Die Mutter breitet hastig Zeitungspapier auf dem Küchentisch aus. Sorgsam cremt sie die Schuhe ein und wienert sie anschließend am offenen Vorratsfenster blitzblank. Der Wind bläst Schneeflocken auf die Fensterbank und der Mutter ins Gesicht. Sie schließt das Fenster und trocknet mit ihrem Schürzenzipfel das Gesicht. „Hier“, sagt sie zum Bruder und reicht ihm die sauberen Schuhe. Der Bruder zieht die Schuhe an, es dauert, es sind hohe Schuhe mit Hakenverschluss. Gekonnt schnürt er sie überkreuz, zieht die Schnürbänder mit einem Ruck fest und bindet eine Schleife. Die kleine Schwester kniet auf dem Küchensofa und sieht ihm versonnen zu. „Heute wirst du weit laufen müssen, du brauchst festes Schuhwerk“, sagt die Mutter „ und warme Kleidung.“
Der Bruder zieht im Flur Jacke, Schal und Mütze an und beeilt sich aus dem Haus zu kommen. Die kleine Schwester hüpft vom Sofa und läuft ins Schlafzimmer. Vom Fenster aus sieht sie dem Bruder nach, bis ihn das Schneegestöber verschluckt. Die Mutter sagt: „Heute bringen die heiligen drei Könige Gottes Segen in die Häuser. Dein Bruder ist auch ein König.“ Die kleine Schwester bleibt am Fenster. Der Bruder ein König? Sie wartet am Fenster. Die Mutter sagt: „ Das kann dauern, bis sie zu uns ins Tal kommen.“ Es dämmert schon, als drei Gestalten die Treppe zur Haustür hochsteigen. Die Mutter öffnet die Haustür. Vor lauter Aufregung erkennt die kleine Schwester den Bruder nicht sofort, aber dann doch. Er trägt ein langes Gewand und hat eine Krone auf dem Kopf. In der Hand hält er einen langen Stil, an dem ein großer goldener Stern befestigt ist. Der zweite König ist schwarz im Gesicht. Auch er trägt ein langes Gewand und eine Krone. In der Hand hält er eine Dose. Der dritte ist auch ganz prächtig gekleidet, wie die beiden anderen, aber seine Krone ist etwas kleiner und in der Hand hält er einen Stoffbeutel, an dem er schwer trägt.

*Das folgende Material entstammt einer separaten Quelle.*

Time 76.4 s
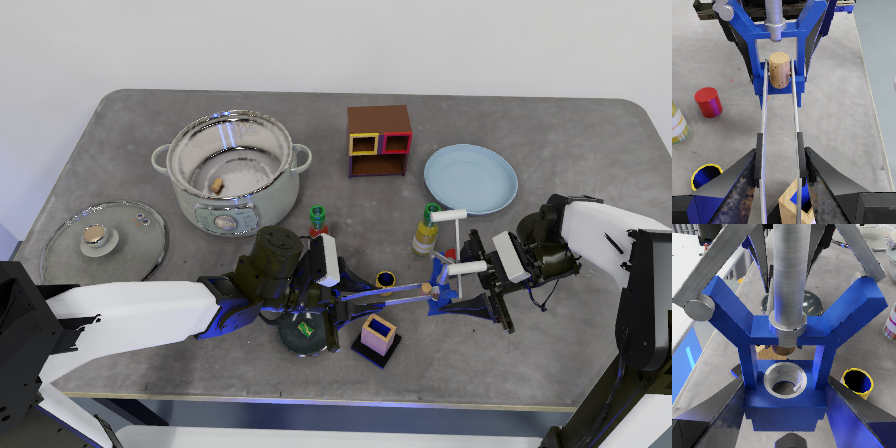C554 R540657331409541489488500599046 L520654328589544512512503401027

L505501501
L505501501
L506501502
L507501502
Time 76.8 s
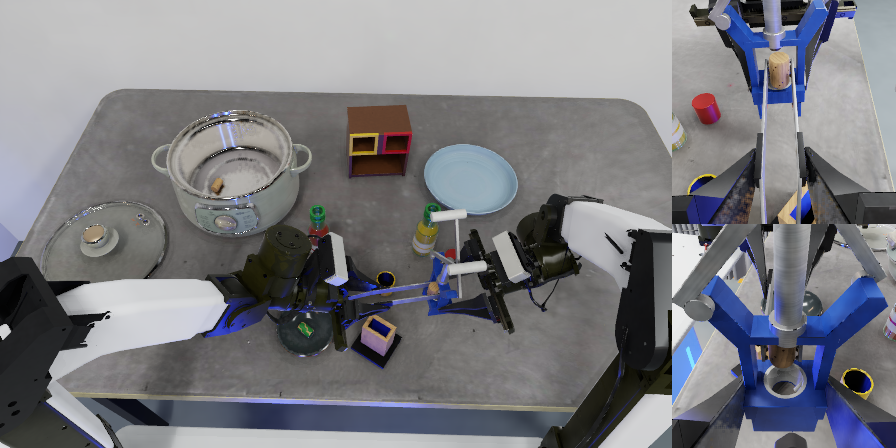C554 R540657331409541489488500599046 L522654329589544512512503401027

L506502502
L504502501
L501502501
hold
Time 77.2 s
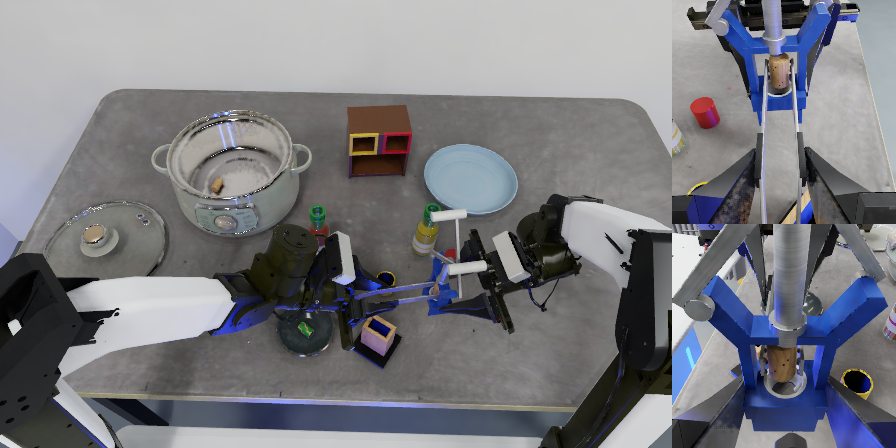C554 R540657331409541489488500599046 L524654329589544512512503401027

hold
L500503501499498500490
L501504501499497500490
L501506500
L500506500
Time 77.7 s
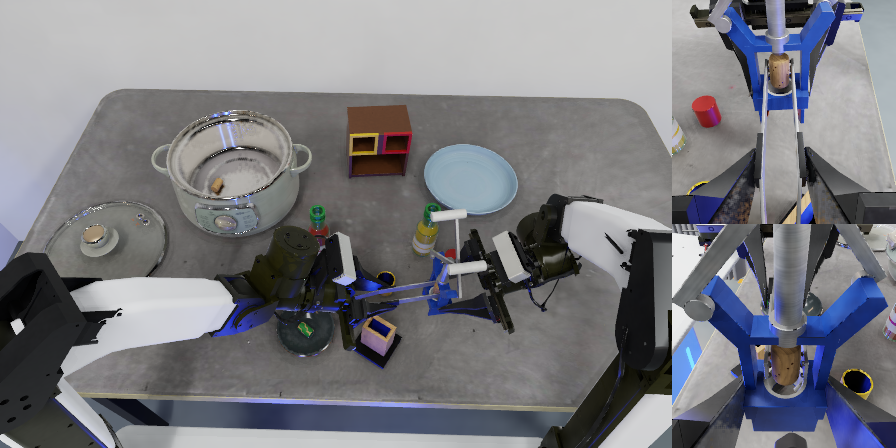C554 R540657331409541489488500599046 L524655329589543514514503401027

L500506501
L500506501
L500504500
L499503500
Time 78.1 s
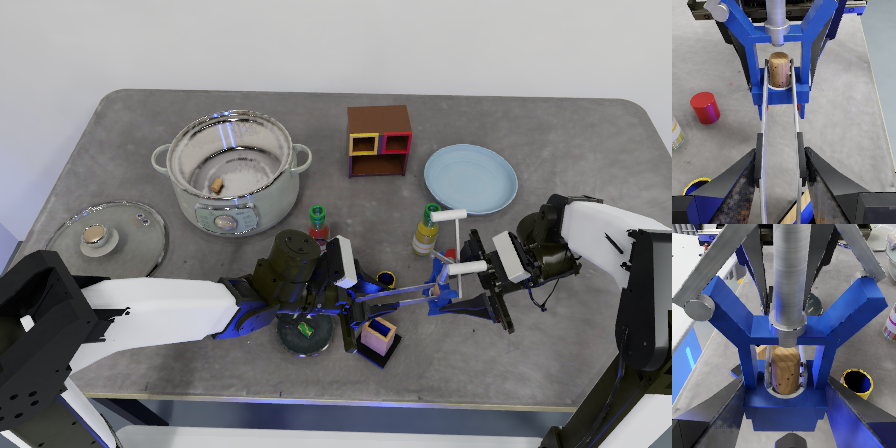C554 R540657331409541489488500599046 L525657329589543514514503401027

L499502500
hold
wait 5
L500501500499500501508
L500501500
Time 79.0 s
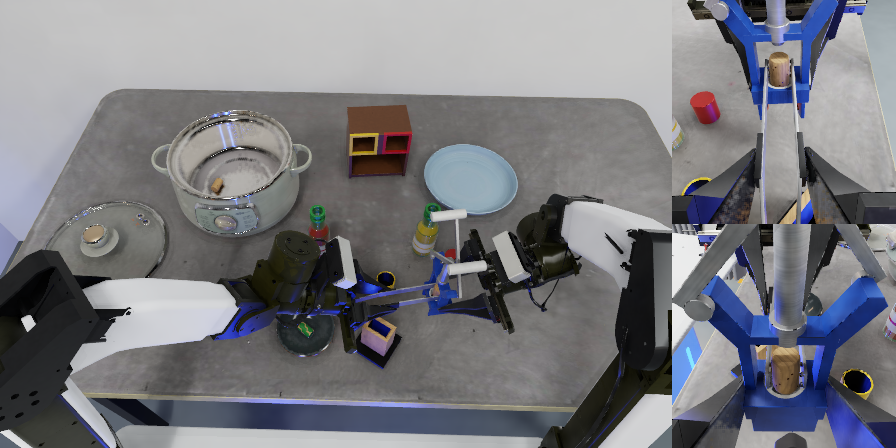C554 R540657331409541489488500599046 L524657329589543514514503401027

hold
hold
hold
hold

„ Wir sind drei Könige aus dem Morgenland, mit einem Stern von Gott gesandt. Der Stern war groß und wunderbar und leuchtet wie die Sonn‘ so klar“, singen die heiligen drei Könige. Die kleine Schwester ist ganz und gar hingerissen und kann den Worten nicht weiter folgen. Dann endet der Gesang und mit fester Stimme sprechen die drei Heiligen: „Wir drehen den Stern und loben den Herrn, auf Wiedersehen bis zum nächsten Jahr.“ Und während Sie sprechen, dreht der Bruderkönig feierlich den Stern. Die Mutter nimmt aus ihrer Schürzentasche ein Fünfmarkstück und steckt es in die goldene Büchse. „ Wartet“, sagt sie und holt aus der Küche noch eine Tafel Schokolade. Die gibt sie dem König, der den Stoffbeutel trägt. Der schreibt mit Kreide etwas an die Haustür. „Den Segenswunsch“, erklärt die Mutter. Sie bedankt sich bei den Dreien, die machen kehrt und ziehen weiter.
Es ist schon dunkel, als der Bruder nach Hause kommt. Er ist müde und mürrisch. Er setzt sich an den Küchentisch, wird von der Mutter mitfühlend bedient. Der kleinen Schwester wirft er einen unfreundlichen Blick zu. Die Schwester erschrickt. Das ist nicht der König von eben, das ist der Bruder wie immer.